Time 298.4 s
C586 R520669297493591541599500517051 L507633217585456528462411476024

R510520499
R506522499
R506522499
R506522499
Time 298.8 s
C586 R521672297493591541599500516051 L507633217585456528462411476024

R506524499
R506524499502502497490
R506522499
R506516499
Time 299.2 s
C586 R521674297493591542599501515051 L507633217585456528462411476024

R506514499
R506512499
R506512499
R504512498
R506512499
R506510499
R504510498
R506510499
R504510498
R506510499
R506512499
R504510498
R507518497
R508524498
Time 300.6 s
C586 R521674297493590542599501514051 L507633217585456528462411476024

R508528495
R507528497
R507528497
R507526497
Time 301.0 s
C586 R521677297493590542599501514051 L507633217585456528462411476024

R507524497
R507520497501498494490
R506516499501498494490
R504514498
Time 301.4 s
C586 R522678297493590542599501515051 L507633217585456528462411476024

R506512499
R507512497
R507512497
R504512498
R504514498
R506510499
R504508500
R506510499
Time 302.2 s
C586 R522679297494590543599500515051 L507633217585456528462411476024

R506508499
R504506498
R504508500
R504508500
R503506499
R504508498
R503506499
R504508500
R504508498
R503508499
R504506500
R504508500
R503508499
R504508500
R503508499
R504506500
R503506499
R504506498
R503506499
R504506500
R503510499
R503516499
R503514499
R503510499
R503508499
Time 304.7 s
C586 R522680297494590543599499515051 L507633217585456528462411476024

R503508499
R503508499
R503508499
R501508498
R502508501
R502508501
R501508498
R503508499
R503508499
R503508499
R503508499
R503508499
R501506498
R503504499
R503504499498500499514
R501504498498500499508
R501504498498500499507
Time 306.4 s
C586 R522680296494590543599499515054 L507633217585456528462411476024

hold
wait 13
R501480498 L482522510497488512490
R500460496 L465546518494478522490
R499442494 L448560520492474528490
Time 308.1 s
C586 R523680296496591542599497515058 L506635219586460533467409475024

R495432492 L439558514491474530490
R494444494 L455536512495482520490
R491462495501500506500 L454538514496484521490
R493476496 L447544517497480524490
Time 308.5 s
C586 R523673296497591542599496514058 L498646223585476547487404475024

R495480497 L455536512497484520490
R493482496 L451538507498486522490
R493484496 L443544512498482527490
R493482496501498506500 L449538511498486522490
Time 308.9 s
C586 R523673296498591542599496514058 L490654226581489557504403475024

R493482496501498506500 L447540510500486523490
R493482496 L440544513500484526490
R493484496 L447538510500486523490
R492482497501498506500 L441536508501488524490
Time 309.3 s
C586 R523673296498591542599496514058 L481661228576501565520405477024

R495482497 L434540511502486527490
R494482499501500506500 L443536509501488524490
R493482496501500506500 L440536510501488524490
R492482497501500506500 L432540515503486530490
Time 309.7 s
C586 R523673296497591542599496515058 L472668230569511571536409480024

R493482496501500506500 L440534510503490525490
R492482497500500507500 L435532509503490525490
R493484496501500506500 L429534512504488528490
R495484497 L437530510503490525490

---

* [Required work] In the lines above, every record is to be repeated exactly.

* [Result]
Time 298.4 s
C586 R520669297493591541599500517051 L507633217585456528462411476024

R510520499
R506522499
R506522499
R506522499
Time 298.8 s
C586 R521672297493591541599500516051 L507633217585456528462411476024

R506524499
R506524499502502497490
R506522499
R506516499
Time 299.2 s
C586 R521674297493591542599501515051 L507633217585456528462411476024

R506514499
R506512499
R506512499
R504512498
R506512499
R506510499
R504510498
R506510499
R504510498
R506510499
R506512499
R504510498
R507518497
R508524498
Time 300.6 s
C586 R521674297493590542599501514051 L507633217585456528462411476024

R508528495
R507528497
R507528497
R507526497
Time 301.0 s
C586 R521677297493590542599501514051 L507633217585456528462411476024

R507524497
R507520497501498494490
R506516499501498494490
R504514498
Time 301.4 s
C586 R522678297493590542599501515051 L507633217585456528462411476024

R506512499
R507512497
R507512497
R504512498
R504514498
R506510499
R504508500
R506510499
Time 302.2 s
C586 R522679297494590543599500515051 L507633217585456528462411476024

R506508499
R504506498
R504508500
R504508500
R503506499
R504508498
R503506499
R504508500
R504508498
R503508499
R504506500
R504508500
R503508499
R504508500
R503508499
R504506500
R503506499
R504506498
R503506499
R504506500
R503510499
R503516499
R503514499
R503510499
R503508499
Time 304.7 s
C586 R522680297494590543599499515051 L507633217585456528462411476024

R503508499
R503508499
R503508499
R501508498
R502508501
R502508501
R501508498
R503508499
R503508499
R503508499
R503508499
R503508499
R501506498
R503504499
R503504499498500499514
R501504498498500499508
R501504498498500499507
Time 306.4 s
C586 R522680296494590543599499515054 L507633217585456528462411476024

hold
wait 13
R501480498 L482522510497488512490
R500460496 L465546518494478522490
R499442494 L448560520492474528490
Time 308.1 s
C586 R523680296496591542599497515058 L506635219586460533467409475024

R495432492 L439558514491474530490
R494444494 L455536512495482520490
R491462495501500506500 L454538514496484521490
R493476496 L447544517497480524490
Time 308.5 s
C586 R523673296497591542599496514058 L498646223585476547487404475024

R495480497 L455536512497484520490
R493482496 L451538507498486522490
R493484496 L443544512498482527490
R493482496501498506500 L449538511498486522490
Time 308.9 s
C586 R523673296498591542599496514058 L490654226581489557504403475024

R493482496501498506500 L447540510500486523490
R493482496 L440544513500484526490
R493484496 L447538510500486523490
R492482497501498506500 L441536508501488524490
Time 309.3 s
C586 R523673296498591542599496514058 L481661228576501565520405477024

R495482497 L434540511502486527490
R494482499501500506500 L443536509501488524490
R493482496501500506500 L440536510501488524490
R492482497501500506500 L432540515503486530490
Time 309.7 s
C586 R523673296497591542599496515058 L472668230569511571536409480024

R493482496501500506500 L440534510503490525490
R492482497500500507500 L435532509503490525490
R493484496501500506500 L429534512504488528490
R495484497 L437530510503490525490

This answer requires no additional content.